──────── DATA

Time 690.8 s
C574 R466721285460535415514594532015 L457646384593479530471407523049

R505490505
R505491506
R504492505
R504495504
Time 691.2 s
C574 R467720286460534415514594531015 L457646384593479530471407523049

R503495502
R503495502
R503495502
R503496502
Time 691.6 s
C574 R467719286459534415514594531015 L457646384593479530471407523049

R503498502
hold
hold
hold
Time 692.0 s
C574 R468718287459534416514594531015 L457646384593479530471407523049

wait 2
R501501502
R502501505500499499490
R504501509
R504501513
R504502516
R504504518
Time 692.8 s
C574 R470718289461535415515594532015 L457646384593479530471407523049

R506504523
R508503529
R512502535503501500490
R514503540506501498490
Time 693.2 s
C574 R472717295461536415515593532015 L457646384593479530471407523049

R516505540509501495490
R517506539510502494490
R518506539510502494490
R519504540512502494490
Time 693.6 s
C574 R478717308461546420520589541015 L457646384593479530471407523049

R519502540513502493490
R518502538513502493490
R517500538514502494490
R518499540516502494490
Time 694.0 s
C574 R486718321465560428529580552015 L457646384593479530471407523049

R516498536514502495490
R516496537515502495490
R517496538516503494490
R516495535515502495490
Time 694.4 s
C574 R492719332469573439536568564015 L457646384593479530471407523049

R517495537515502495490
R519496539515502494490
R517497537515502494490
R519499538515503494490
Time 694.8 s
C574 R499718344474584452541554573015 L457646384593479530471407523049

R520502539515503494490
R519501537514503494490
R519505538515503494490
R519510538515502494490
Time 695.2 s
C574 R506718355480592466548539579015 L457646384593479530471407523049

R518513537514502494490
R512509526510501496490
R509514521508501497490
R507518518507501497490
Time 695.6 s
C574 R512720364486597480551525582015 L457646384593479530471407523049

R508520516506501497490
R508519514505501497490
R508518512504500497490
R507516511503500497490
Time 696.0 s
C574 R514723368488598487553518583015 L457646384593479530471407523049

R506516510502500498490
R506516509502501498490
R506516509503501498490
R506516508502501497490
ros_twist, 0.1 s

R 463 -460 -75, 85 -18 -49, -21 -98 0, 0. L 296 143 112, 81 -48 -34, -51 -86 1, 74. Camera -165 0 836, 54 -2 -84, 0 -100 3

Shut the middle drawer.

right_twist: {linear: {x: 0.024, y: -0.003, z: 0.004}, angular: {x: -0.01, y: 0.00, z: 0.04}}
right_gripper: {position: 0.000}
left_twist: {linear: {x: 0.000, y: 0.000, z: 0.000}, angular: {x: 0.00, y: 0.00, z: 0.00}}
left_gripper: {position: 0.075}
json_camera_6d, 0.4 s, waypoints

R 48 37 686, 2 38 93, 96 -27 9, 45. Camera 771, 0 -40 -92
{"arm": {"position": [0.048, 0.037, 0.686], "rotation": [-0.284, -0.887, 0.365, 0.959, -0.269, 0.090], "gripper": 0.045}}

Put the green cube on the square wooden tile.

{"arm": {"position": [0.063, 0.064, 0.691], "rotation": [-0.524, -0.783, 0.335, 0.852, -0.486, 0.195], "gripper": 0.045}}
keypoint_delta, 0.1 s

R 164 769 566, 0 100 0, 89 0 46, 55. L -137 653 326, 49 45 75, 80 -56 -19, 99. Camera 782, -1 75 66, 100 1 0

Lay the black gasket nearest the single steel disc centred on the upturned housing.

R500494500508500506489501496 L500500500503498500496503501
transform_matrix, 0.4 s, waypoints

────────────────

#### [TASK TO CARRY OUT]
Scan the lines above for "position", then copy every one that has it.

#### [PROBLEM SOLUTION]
right_gripper: {position: 0.000}
left_gripper: {position: 0.075}
{"arm": {"position": [0.048, 0.037, 0.686], "rotation": [-0.284, -0.887, 0.365, 0.959, -0.269, 0.090], "gripper": 0.045}}
{"arm": {"position": [0.063, 0.064, 0.691], "rotation": [-0.524, -0.783, 0.335, 0.852, -0.486, 0.195], "gripper": 0.045}}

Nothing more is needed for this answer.